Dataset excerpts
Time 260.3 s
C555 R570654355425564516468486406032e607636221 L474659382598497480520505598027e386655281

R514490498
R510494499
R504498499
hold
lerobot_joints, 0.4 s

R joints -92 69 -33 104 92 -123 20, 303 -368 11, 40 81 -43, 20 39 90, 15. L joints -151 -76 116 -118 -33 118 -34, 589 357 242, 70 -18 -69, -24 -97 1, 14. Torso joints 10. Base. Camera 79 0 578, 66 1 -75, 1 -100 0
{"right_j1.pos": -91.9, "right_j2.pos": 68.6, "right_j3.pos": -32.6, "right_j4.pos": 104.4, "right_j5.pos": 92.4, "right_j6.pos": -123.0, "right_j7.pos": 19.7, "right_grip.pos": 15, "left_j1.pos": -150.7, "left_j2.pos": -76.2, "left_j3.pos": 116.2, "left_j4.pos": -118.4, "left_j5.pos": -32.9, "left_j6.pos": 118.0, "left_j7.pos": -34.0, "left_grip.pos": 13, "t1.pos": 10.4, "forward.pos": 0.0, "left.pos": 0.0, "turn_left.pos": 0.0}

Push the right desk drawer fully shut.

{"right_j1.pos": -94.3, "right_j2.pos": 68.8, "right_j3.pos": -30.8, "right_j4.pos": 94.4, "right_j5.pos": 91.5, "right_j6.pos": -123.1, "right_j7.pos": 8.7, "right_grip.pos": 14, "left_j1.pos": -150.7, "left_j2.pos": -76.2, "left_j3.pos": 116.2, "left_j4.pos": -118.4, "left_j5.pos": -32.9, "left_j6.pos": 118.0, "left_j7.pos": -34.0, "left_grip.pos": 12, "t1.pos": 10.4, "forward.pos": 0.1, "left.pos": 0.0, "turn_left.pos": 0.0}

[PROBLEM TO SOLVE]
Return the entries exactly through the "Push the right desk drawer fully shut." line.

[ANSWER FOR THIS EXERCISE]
Time 260.3 s
C555 R570654355425564516468486406032e607636221 L474659382598497480520505598027e386655281

R514490498
R510494499
R504498499
hold
lerobot_joints, 0.4 s

R joints -92 69 -33 104 92 -123 20, 303 -368 11, 40 81 -43, 20 39 90, 15. L joints -151 -76 116 -118 -33 118 -34, 589 357 242, 70 -18 -69, -24 -97 1, 14. Torso joints 10. Base. Camera 79 0 578, 66 1 -75, 1 -100 0
{"right_j1.pos": -91.9, "right_j2.pos": 68.6, "right_j3.pos": -32.6, "right_j4.pos": 104.4, "right_j5.pos": 92.4, "right_j6.pos": -123.0, "right_j7.pos": 19.7, "right_grip.pos": 15, "left_j1.pos": -150.7, "left_j2.pos": -76.2, "left_j3.pos": 116.2, "left_j4.pos": -118.4, "left_j5.pos": -32.9, "left_j6.pos": 118.0, "left_j7.pos": -34.0, "left_grip.pos": 13, "t1.pos": 10.4, "forward.pos": 0.0, "left.pos": 0.0, "turn_left.pos": 0.0}

Push the right desk drawer fully shut.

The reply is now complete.